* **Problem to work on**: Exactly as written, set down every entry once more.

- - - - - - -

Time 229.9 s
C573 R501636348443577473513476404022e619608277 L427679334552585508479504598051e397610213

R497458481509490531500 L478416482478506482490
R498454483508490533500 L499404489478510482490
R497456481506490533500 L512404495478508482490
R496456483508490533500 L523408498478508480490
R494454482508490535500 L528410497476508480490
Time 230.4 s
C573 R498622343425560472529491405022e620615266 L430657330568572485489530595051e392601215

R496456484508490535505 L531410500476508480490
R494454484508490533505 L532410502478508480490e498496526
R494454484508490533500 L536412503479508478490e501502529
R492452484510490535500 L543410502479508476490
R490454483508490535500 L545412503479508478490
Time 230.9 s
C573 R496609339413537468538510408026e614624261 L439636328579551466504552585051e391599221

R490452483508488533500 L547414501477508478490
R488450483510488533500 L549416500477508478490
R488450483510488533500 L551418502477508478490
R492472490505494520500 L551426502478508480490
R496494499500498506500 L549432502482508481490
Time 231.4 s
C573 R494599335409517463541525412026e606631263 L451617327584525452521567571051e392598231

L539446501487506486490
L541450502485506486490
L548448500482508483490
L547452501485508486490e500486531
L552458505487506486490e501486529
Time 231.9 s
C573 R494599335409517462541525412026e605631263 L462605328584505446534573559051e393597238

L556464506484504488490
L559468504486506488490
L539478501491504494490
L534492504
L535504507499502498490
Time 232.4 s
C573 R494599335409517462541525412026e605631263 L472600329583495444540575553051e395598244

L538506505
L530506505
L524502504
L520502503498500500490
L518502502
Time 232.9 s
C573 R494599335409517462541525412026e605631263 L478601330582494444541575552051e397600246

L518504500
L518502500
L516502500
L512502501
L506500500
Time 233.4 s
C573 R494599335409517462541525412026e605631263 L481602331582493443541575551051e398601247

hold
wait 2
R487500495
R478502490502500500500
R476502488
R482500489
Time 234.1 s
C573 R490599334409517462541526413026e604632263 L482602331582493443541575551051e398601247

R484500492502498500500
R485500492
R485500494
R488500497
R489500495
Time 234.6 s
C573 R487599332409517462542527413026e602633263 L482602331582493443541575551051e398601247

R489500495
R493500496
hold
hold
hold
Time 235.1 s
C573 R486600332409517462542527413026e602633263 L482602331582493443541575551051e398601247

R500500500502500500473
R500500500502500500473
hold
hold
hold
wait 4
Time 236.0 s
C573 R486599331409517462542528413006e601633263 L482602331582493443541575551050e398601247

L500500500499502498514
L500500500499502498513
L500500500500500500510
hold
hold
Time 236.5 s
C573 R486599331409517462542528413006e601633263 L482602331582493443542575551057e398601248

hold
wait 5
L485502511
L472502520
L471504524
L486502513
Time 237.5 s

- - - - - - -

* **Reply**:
Time 229.9 s
C573 R501636348443577473513476404022e619608277 L427679334552585508479504598051e397610213

R497458481509490531500 L478416482478506482490
R498454483508490533500 L499404489478510482490
R497456481506490533500 L512404495478508482490
R496456483508490533500 L523408498478508480490
R494454482508490535500 L528410497476508480490
Time 230.4 s
C573 R498622343425560472529491405022e620615266 L430657330568572485489530595051e392601215

R496456484508490535505 L531410500476508480490
R494454484508490533505 L532410502478508480490e498496526
R494454484508490533500 L536412503479508478490e501502529
R492452484510490535500 L543410502479508476490
R490454483508490535500 L545412503479508478490
Time 230.9 s
C573 R496609339413537468538510408026e614624261 L439636328579551466504552585051e391599221

R490452483508488533500 L547414501477508478490
R488450483510488533500 L549416500477508478490
R488450483510488533500 L551418502477508478490
R492472490505494520500 L551426502478508480490
R496494499500498506500 L549432502482508481490
Time 231.4 s
C573 R494599335409517463541525412026e606631263 L451617327584525452521567571051e392598231

L539446501487506486490
L541450502485506486490
L548448500482508483490
L547452501485508486490e500486531
L552458505487506486490e501486529
Time 231.9 s
C573 R494599335409517462541525412026e605631263 L462605328584505446534573559051e393597238

L556464506484504488490
L559468504486506488490
L539478501491504494490
L534492504
L535504507499502498490
Time 232.4 s
C573 R494599335409517462541525412026e605631263 L472600329583495444540575553051e395598244

L538506505
L530506505
L524502504
L520502503498500500490
L518502502
Time 232.9 s
C573 R494599335409517462541525412026e605631263 L478601330582494444541575552051e397600246

L518504500
L518502500
L516502500
L512502501
L506500500
Time 233.4 s
C573 R494599335409517462541525412026e605631263 L481602331582493443541575551051e398601247

hold
wait 2
R487500495
R478502490502500500500
R476502488
R482500489
Time 234.1 s
C573 R490599334409517462541526413026e604632263 L482602331582493443541575551051e398601247

R484500492502498500500
R485500492
R485500494
R488500497
R489500495
Time 234.6 s
C573 R487599332409517462542527413026e602633263 L482602331582493443541575551051e398601247

R489500495
R493500496
hold
hold
hold
Time 235.1 s
C573 R486600332409517462542527413026e602633263 L482602331582493443541575551051e398601247

R500500500502500500473
R500500500502500500473
hold
hold
hold
wait 4
Time 236.0 s
C573 R486599331409517462542528413006e601633263 L482602331582493443541575551050e398601247

L500500500499502498514
L500500500499502498513
L500500500500500500510
hold
hold
Time 236.5 s
C573 R486599331409517462542528413006e601633263 L482602331582493443542575551057e398601248

hold
wait 5
L485502511
L472502520
L471504524
L486502513
Time 237.5 s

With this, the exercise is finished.